SAN JOSE, Calif., Aug. 12, 2020 /PRNewswire/ -- Individuals deemed as high-risk to develop respiratory infections by predictive machine intelligence were 18 times more likely to be hospitalized and 13 times more likely to visit an emergency department, according to a new study from researchers affiliated with precision care delivery company Health at Scale Technologies, the Massachusetts Institute of Technology (MIT) and the University of Michigan.
The study, published in the American Journal of Managed Care, also found that Health at Scale's machine intelligence could be used to mitigate infection rates in the post-acute care setting.

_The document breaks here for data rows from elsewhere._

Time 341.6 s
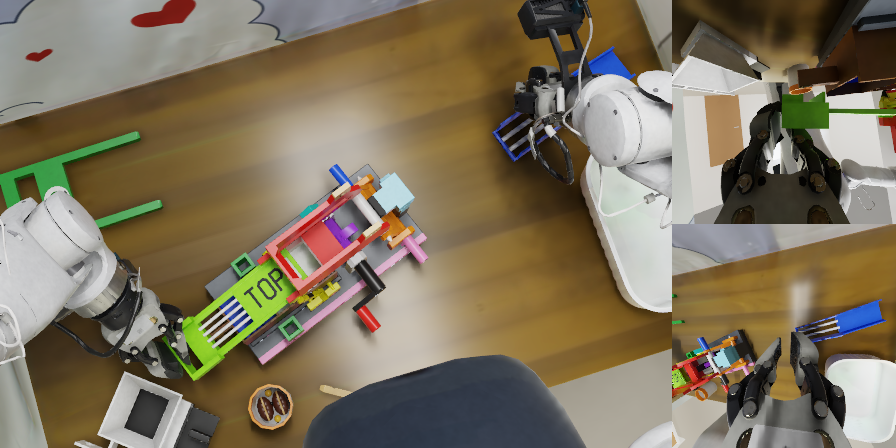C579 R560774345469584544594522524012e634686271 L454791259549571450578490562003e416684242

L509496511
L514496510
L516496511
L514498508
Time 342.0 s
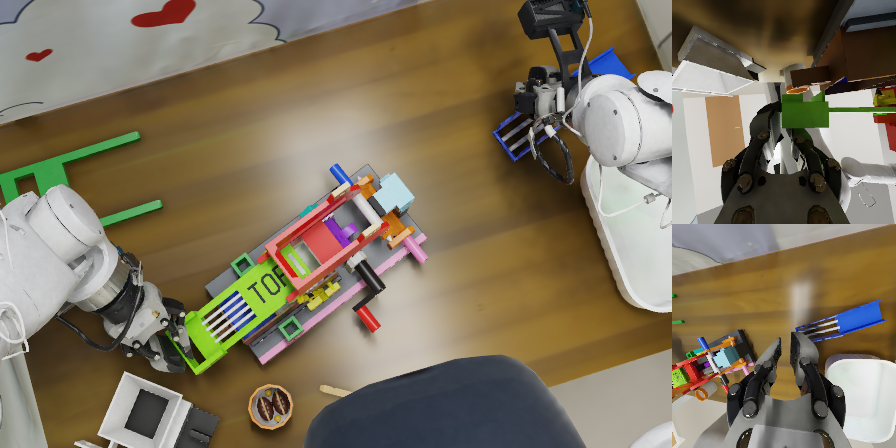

Specifically, at-risk individuals who received care at skilled nursing facilities (SNFs) that the technology predicted would be the best choice for them had a relative reduction of 37 percent for emergent care and 36 percent for inpatient hospitalizations due to respiratory infections compared to those who received care at non-recommended SNFs.
"For months, public health officials and providers have been working to 'flatten the curve' to preserve critical care capacity in our hospitals," said Mohammed Saeed, MD, PhD, Clinical Lecturer at University of Michigan's Department of Internal Medicine and Chief Medical Officer at Health at Scale. "Our research shows that precise and proactive outreach to higher risk sub-populations may be one of the most effective ways to prevent vulnerable patients from being hospitalized."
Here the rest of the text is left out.